DETAILED DESCRIPTION OF THE INVENTION
The application of multi-channel audio to automobiles revealed the
desirability for remixing of the discrete audio channels to provide
a more uniform surround sound experience for all passengers.
However, although a straightforward mix was effective at
rebalancing the multi-channel audio this approach could produce
unwanted artifacts. If, for example, the R and C channels included
the same or very similar content with appreciable phase or time
delays, remixing these two channels could produce phase distortion
and/or amplitude distortion. Furthermore, much of the desirability
of multi-channel audio stems from the discrete unmixed presentation
of the audio channels. The remixing process may soften the discrete
presentation of the audio.
Therefore, the present invention provides a method of mixing audio
channels that is effective at rebalancing the audio without
introducing unwanted artifacts or overly softening the discrete
presentation of the original audio. This is accomplished between
any two or more input channels by processing the audio channels to
generate one or more "correlated" audio signals for each pair of
input channels. The in-phase correlated signal representing content
in both channels that is the same or very similar with little or no
phase or time delay is mixed with the input channels. The present
approach may also generate an out-of-phase correlated signal (same
or similar signals with appreciable time or phase delay) that is
typically discarded and a pair of independent signals (signals not
present in the other input channel) that may be mixed with the
input channels. The provision of both the in-phase correlated
signal and the pair of independent signals makes the present
approach well suited for the downmixing of audio channels as
well.
Although the techniques were developed in the context of improving
the surround sound experience provided by multi-channel audio in a
automobile, the present invention is generally applicable to any
two or more audio channels in which mixing occurs in any
setting.
Mixing with Correlated Outputs
As shown in FIG. 2, a mixer 40 remixes the discrete R,C,L input
channels 42,44,46 into R,C,L output channels 48,50,52 for an
automobile. Each channel is passed through a delay 54. The R and C
and L and C channels are input to correlators 56 and 58,
respectively, which generate correlated audio signals 60 and 62.

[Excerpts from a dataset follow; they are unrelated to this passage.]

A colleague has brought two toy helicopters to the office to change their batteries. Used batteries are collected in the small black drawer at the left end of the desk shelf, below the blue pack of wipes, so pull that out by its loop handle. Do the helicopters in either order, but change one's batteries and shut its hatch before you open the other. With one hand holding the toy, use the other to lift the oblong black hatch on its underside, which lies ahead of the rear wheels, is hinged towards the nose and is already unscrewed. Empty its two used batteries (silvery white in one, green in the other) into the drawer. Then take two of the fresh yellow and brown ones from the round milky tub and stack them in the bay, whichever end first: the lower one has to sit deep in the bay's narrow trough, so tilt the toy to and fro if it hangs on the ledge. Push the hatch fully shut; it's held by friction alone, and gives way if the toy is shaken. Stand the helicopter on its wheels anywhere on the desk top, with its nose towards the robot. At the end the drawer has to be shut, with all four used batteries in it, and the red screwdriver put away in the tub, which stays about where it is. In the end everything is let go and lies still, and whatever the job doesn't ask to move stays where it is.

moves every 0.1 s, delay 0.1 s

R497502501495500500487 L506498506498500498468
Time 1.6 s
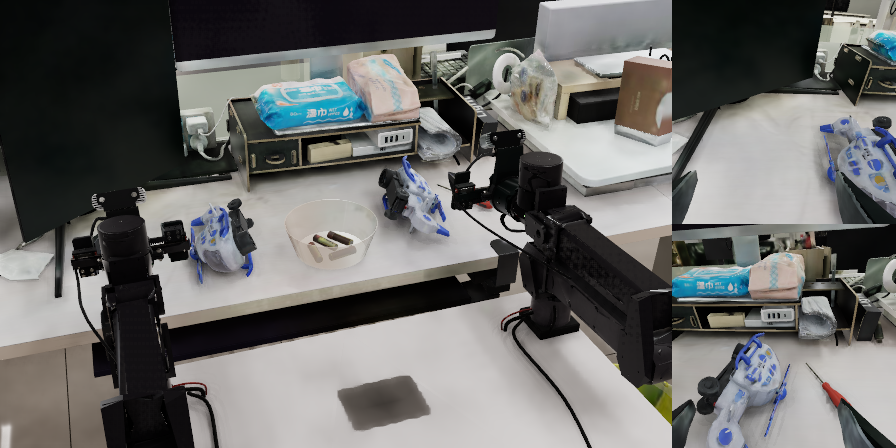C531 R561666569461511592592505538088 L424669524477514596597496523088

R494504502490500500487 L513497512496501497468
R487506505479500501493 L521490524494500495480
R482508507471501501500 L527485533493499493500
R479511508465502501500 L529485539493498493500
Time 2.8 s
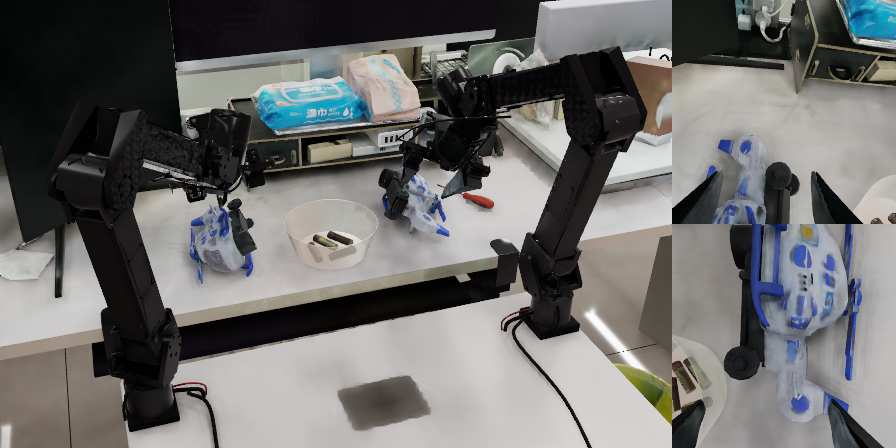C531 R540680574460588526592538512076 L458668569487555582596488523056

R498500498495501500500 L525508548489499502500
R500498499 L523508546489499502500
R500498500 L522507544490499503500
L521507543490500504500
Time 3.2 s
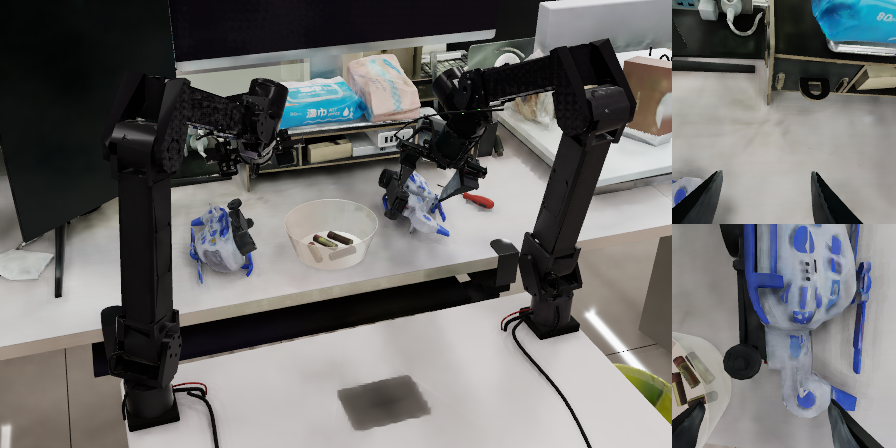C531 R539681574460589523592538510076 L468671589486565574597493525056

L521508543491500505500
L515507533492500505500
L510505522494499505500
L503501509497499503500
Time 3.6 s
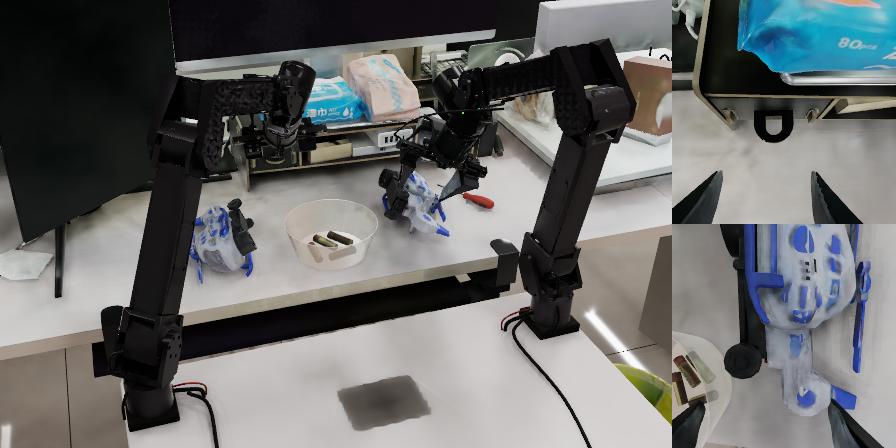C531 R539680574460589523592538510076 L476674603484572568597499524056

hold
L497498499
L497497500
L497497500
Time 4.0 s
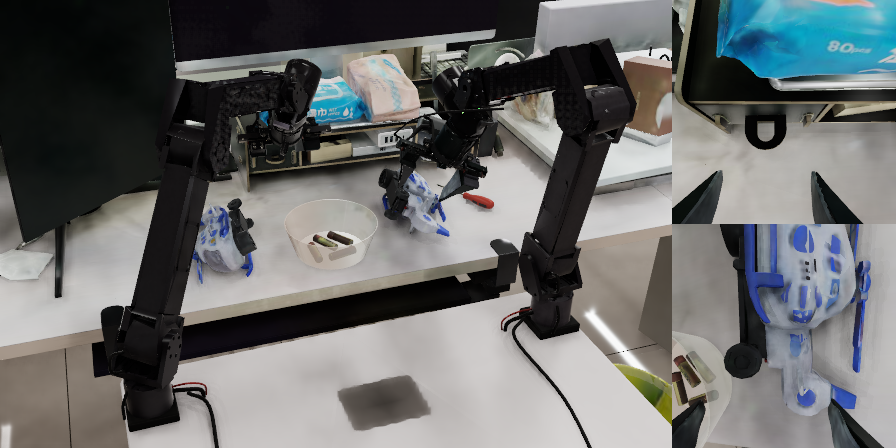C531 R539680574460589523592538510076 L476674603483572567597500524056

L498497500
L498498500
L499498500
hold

These correlated audio signals 60 and 62 are mixed (multiplied by
gain coefficients Gi 64 and summed 66) with the adjacent channels.
The mixed channels are passed through equalizers 68 to the output
channels 48,50,52 for playback on the L,C,R channel speakers in,
for example, the automobile.
The correlators 56 and 58 can be implemented using any suitable
technology including but not limited to Neural Networks,
Independent Component Analysis (ICA), Adaptive Filtering or Matrix
Decoders. As shown in FIG. 3, a correlator 70 can be configured to
produce a single in-phase correlated audio signal (LCC, RCC) that
is mixed as follows: R=G8*R+G9*RCC (1) C=G10*C+G11*LCC+G12*RCC, and
(2) L=G13*L+G14*LCC. (3) In this approach, the out-of-phase
correlated signals and independent signals are removed. Of course
there are no bright lines or clear definitions that separate
in-phase from out-of-phase and correlated from independent. How
these components of the audio content are separated will depend
upon the technology used to implement the correlator and the
desired characteristics of the correlated signal. In some
applications it may be desirable to retain only very high
correlated signals. In other applications, it may be desirable to
retain some of the out-of-phase and independent signals.

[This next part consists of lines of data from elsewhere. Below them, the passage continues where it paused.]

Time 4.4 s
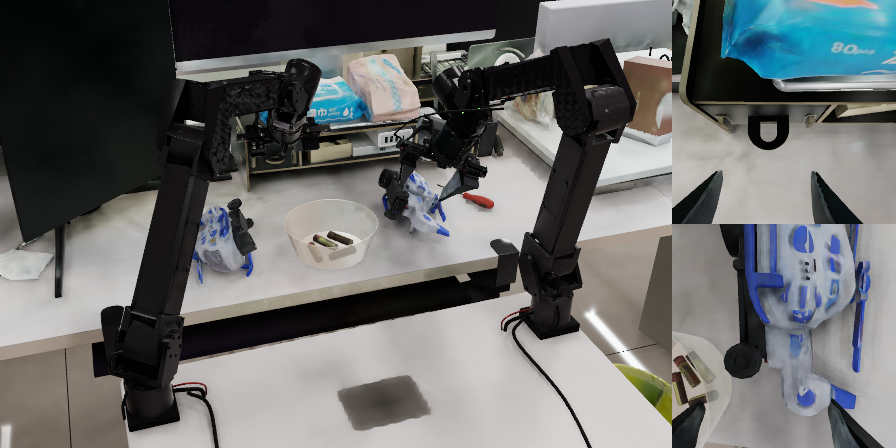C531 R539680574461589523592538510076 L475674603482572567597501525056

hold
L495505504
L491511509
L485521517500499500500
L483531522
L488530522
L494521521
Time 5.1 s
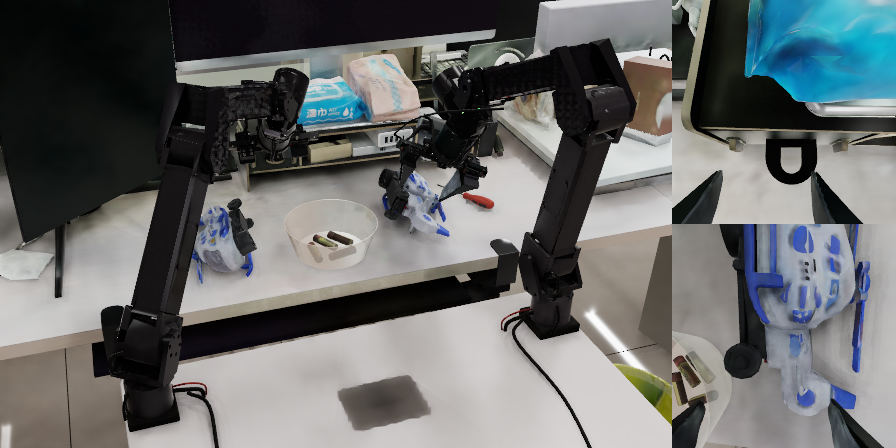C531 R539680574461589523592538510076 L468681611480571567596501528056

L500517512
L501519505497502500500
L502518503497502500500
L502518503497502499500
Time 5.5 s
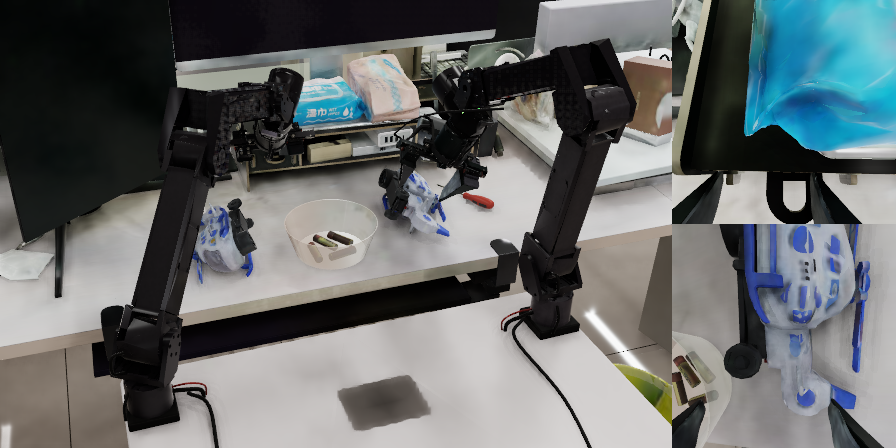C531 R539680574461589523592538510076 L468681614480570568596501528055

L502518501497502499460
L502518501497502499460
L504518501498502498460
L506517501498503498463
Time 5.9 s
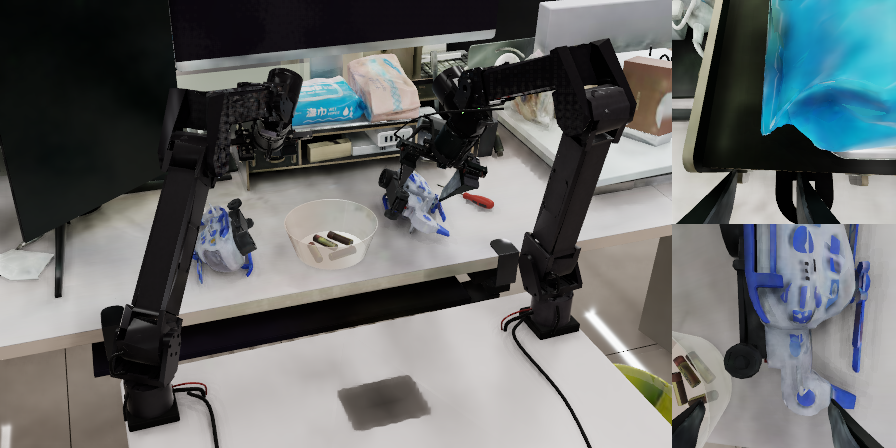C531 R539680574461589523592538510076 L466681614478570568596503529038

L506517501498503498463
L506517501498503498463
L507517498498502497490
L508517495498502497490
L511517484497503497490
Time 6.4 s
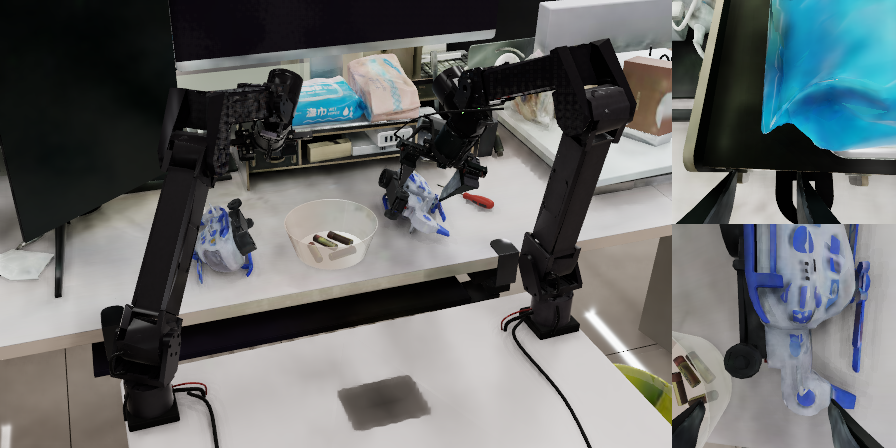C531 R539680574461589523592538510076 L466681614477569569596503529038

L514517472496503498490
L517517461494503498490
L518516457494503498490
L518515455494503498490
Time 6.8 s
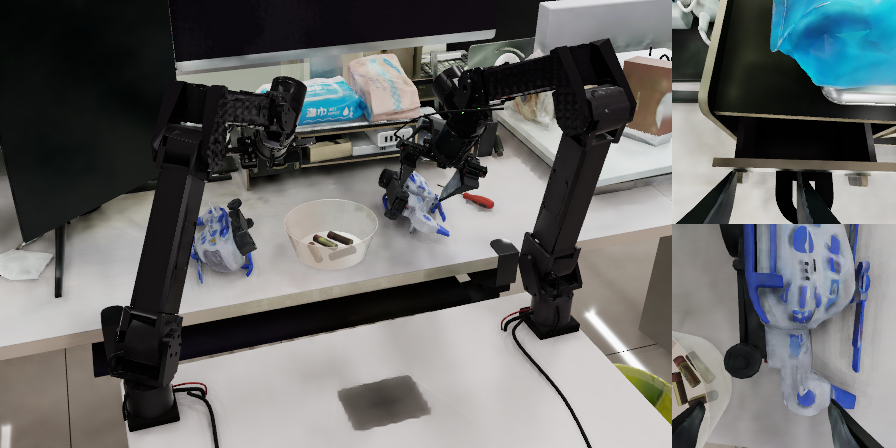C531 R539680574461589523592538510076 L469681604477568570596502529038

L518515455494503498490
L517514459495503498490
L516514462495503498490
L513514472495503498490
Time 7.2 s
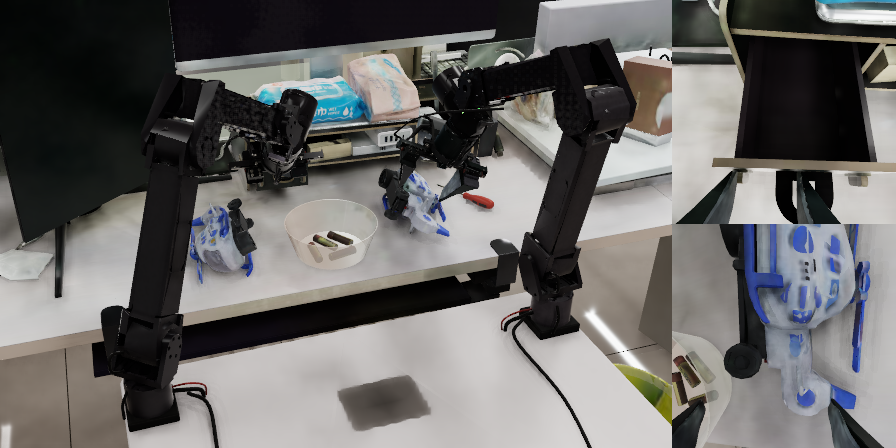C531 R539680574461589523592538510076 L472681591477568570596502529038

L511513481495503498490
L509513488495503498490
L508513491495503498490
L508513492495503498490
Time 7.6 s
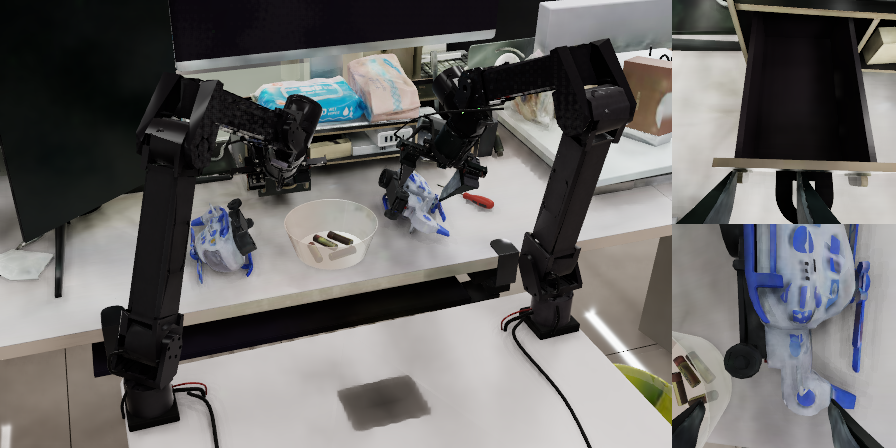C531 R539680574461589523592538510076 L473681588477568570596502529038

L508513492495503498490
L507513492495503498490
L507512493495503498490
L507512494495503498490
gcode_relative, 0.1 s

As shown in FIG. 4, this desire for increased flexibility can be
accommodated with a correlator 72 that is configured to produce an
in-phase correlated audio signal (RIP,LIP), an out-of-phase
correlated audio signal (ROP,LOP) and L and R independent audio
signals (RCI,CRI and LCI,CLI). In general, each of these components
can be mixed in accordance with mixing equations:
R=G15*R+(G16*RIP+G17*ROP+G18*RCI+G19*CRI) (4)
C=G20*C+(G21*LIP+G22*LOP+G23*LCI+G24*CLI)+(G25*RIP+G26*ROP+G27*RCI+G28*CR-
I), and (5) L=G29*L+(G30*LIP+G31*LOP+G32*LCI+G33*CLI). (6) Similar
to above how these different correlated components are computed
will depend upon the implementing technology and the desired
characteristics of the different components.

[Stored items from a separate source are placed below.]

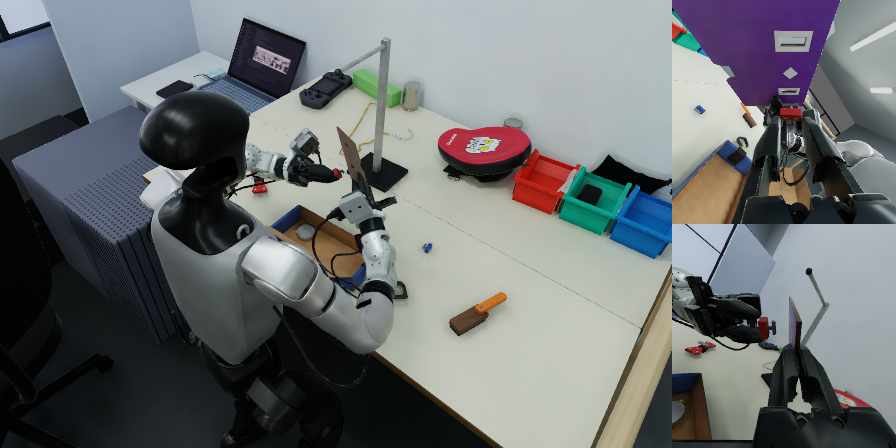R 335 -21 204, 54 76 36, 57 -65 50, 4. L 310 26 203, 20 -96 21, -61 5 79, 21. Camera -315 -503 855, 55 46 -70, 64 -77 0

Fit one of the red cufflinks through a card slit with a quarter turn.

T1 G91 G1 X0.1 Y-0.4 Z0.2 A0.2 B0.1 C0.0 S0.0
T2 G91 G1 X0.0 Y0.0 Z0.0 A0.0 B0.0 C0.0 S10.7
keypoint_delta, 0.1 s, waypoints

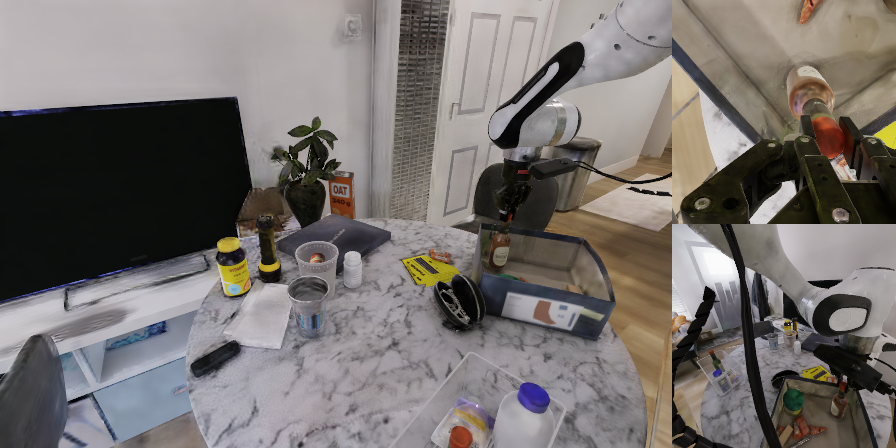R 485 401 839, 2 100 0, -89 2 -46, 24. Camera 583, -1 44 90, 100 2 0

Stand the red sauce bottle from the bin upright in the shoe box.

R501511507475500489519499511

In a typical implementation, the out of phase components and the
independent components for that output channel may be discarded. In
this case the equations simplify to: R=G15*R+(G16*RIP+G19*CRI) (7)
C=G20*C+(G21*LIP+G23*LCI)+(G25*RIP+G27*RCI), and (8)
L=G29*L+(G30*LIP+G33*CLI) (9) leaving only the in-phase correlated
signals and the independent signals from the other channel.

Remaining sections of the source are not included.